Пришла Валя с подносиком, на котором были кроме всего прочего рукодельные салфетки.
— Девчонки?! — воскликнул Валера, рассматривая салфетку.
— Они, — ответила довольная Валя, — они знаешь как рисуют?
Валера насупился, расправил салфетку на столе, прихлопнул по ней ладонью:
— Мы поговорим еще, Валюш. Краски отбери. Какое время переживаем, — раздраженно сказал он, — время тыка-имя слепых котят во все углы. То в моду! А что мода? Мода есть скрывание недостатков, есть разорение отдельных за счет приобщения к стаду. Искусство! Наплодили школ, добились, что все могут башку Сократа срисовать, ему-то, может, так и надо, но они и до Платона доберутся! Краски им! А если б отец Отелло играл, в Дездемоны бы запросились?
Не стесняясь меня, Валя разревелась.
Я засобирался. Валера пошел меня провожать. В лифте он, будто и не было ничего, продолжал говорить:
— А не смогу, туда мне и дорога. Вдруг я ударился о потолок своих возможностей? Поднатужиться? В искусстве натуга вылезет в любую щель и о себе заорет.
Мы сели на детской площадке под фанерный раскрашенный грибок.

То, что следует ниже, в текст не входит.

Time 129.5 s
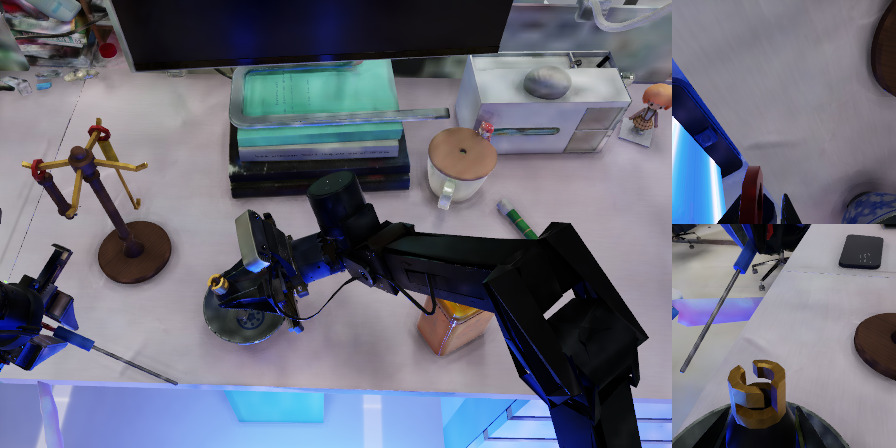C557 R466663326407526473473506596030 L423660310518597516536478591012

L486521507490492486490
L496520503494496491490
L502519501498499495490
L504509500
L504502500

— Знаешь, куда мне сейчас хочется? — спросил Валера.
— Знаю.
Он засмеялся:
— Да, в Великий Устюг. Да, брат, три города великих: Ростов, Новгород и Устюг. А Василий Михайлович каков! И Аниска. Говорил тебе Васька, рассказывал, как его на Севере заставляли золото копать? А он говорит: я его не закапывал. Прямо как в анекдоте про бичей. «Что ты можешь?» — бича спрашивают. Он говорит: «Могу копать», — «А еще что можешь?» — «Могу не копать». — И невесело засмеялся. — Нагляделся я. Вообще, что это за веяние моды — хождение в народ? Босяки — те же бичи, только не хватает на них Горького да ореола романтики. А так… а! С Любой в Устюге в ЛТП ходил? Говорила тебе, что я ее травмировал насмерть?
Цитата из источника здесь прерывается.